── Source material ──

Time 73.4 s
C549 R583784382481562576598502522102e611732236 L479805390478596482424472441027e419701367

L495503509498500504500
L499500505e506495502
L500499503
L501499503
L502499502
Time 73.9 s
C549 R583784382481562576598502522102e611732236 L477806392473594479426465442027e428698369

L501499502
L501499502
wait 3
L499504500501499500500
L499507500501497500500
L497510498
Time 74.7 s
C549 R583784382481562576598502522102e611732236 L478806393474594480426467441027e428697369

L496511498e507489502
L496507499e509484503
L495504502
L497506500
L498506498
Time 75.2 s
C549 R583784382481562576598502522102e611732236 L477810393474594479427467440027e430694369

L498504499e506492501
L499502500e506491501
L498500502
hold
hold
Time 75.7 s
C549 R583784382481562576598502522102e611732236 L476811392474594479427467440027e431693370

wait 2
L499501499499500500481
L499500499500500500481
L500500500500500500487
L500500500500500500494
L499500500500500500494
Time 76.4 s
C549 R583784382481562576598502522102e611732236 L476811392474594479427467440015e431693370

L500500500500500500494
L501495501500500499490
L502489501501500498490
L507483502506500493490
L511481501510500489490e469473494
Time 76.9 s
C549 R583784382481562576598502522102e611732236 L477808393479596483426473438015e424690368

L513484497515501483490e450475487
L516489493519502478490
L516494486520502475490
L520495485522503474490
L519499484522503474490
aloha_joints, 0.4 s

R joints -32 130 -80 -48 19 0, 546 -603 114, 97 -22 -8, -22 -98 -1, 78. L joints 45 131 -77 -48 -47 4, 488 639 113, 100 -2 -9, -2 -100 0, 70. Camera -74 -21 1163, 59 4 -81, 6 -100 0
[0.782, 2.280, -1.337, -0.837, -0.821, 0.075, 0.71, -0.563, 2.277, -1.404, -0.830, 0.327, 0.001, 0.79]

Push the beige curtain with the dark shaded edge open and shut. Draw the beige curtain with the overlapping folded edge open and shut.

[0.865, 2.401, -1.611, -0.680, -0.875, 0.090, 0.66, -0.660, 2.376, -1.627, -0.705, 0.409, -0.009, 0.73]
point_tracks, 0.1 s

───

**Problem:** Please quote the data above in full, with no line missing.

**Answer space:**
Time 73.4 s
C549 R583784382481562576598502522102e611732236 L479805390478596482424472441027e419701367

L495503509498500504500
L499500505e506495502
L500499503
L501499503
L502499502
Time 73.9 s
C549 R583784382481562576598502522102e611732236 L477806392473594479426465442027e428698369

L501499502
L501499502
wait 3
L499504500501499500500
L499507500501497500500
L497510498
Time 74.7 s
C549 R583784382481562576598502522102e611732236 L478806393474594480426467441027e428697369

L496511498e507489502
L496507499e509484503
L495504502
L497506500
L498506498
Time 75.2 s
C549 R583784382481562576598502522102e611732236 L477810393474594479427467440027e430694369

L498504499e506492501
L499502500e506491501
L498500502
hold
hold
Time 75.7 s
C549 R583784382481562576598502522102e611732236 L476811392474594479427467440027e431693370

wait 2
L499501499499500500481
L499500499500500500481
L500500500500500500487
L500500500500500500494
L499500500500500500494
Time 76.4 s
C549 R583784382481562576598502522102e611732236 L476811392474594479427467440015e431693370

L500500500500500500494
L501495501500500499490
L502489501501500498490
L507483502506500493490
L511481501510500489490e469473494
Time 76.9 s
C549 R583784382481562576598502522102e611732236 L477808393479596483426473438015e424690368

L513484497515501483490e450475487
L516489493519502478490
L516494486520502475490
L520495485522503474490
L519499484522503474490
aloha_joints, 0.4 s

R joints -32 130 -80 -48 19 0, 546 -603 114, 97 -22 -8, -22 -98 -1, 78. L joints 45 131 -77 -48 -47 4, 488 639 113, 100 -2 -9, -2 -100 0, 70. Camera -74 -21 1163, 59 4 -81, 6 -100 0
[0.782, 2.280, -1.337, -0.837, -0.821, 0.075, 0.71, -0.563, 2.277, -1.404, -0.830, 0.327, 0.001, 0.79]

Push the beige curtain with the dark shaded edge open and shut. Draw the beige curtain with the overlapping folded edge open and shut.

[0.865, 2.401, -1.611, -0.680, -0.875, 0.090, 0.66, -0.660, 2.376, -1.627, -0.705, 0.409, -0.009, 0.73]
point_tracks, 0.1 s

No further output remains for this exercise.